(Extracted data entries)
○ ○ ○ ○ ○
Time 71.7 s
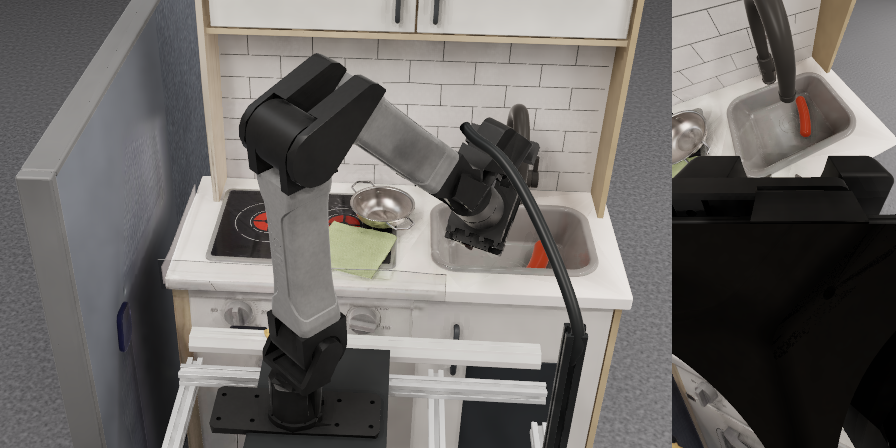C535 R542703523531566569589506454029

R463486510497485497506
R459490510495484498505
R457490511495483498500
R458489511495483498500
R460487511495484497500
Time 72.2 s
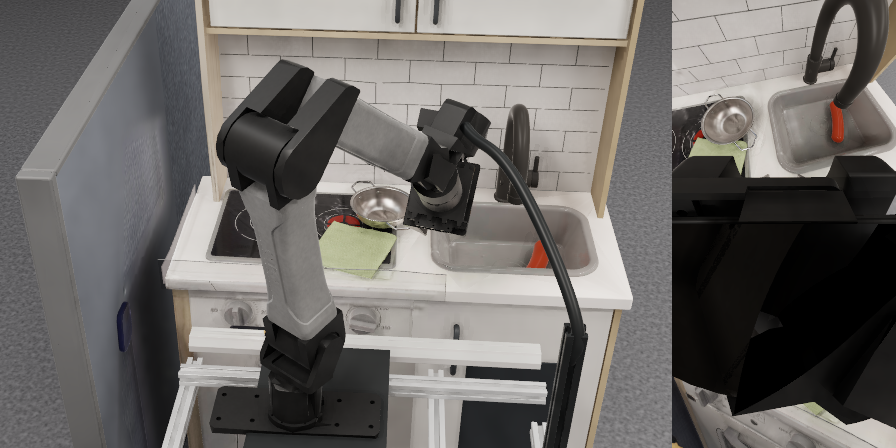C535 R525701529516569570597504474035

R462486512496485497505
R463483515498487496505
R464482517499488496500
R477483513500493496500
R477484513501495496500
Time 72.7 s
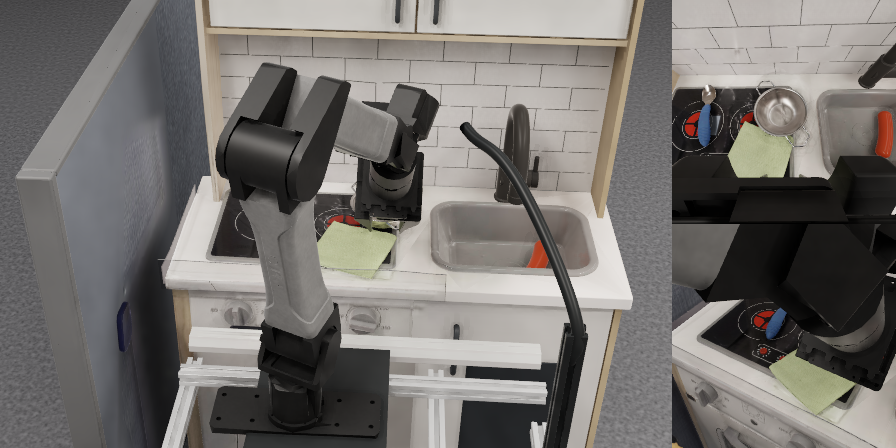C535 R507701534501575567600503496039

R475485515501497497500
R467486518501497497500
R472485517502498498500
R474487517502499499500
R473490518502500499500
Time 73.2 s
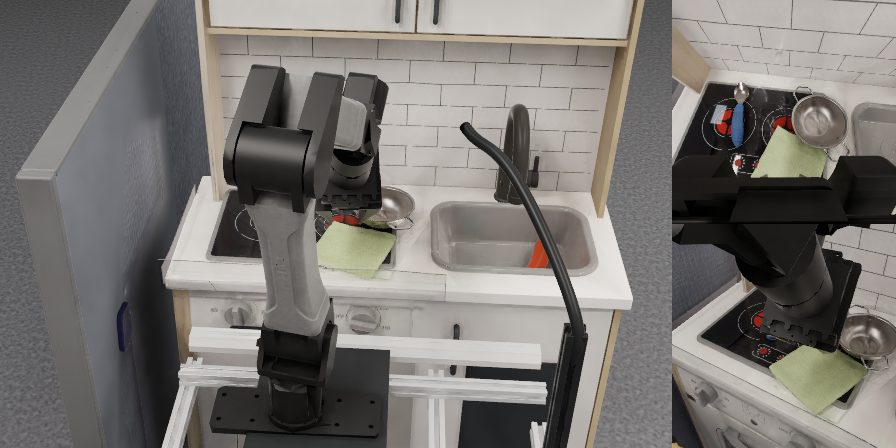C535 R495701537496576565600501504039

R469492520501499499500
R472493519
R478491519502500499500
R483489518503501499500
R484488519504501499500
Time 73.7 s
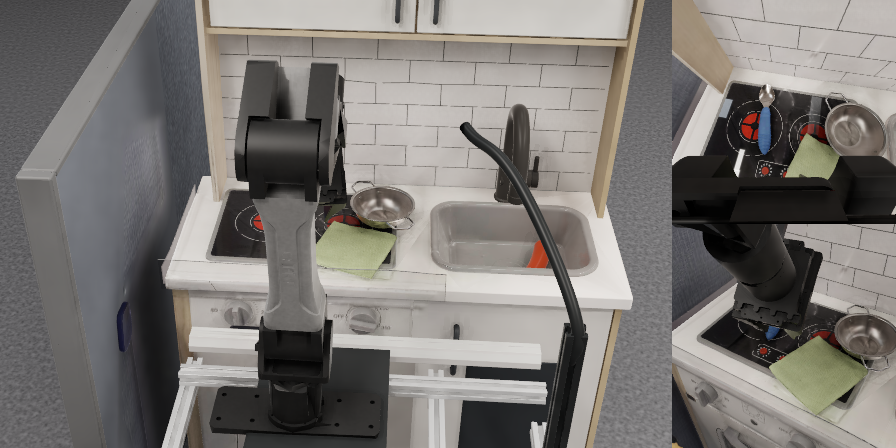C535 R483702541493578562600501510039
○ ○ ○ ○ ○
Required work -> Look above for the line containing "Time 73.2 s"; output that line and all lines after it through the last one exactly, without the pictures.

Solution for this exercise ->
Time 73.2 s
C535 R495701537496576565600501504039

R469492520501499499500
R472493519
R478491519502500499500
R483489518503501499500
R484488519504501499500
Time 73.7 s
C535 R483702541493578562600501510039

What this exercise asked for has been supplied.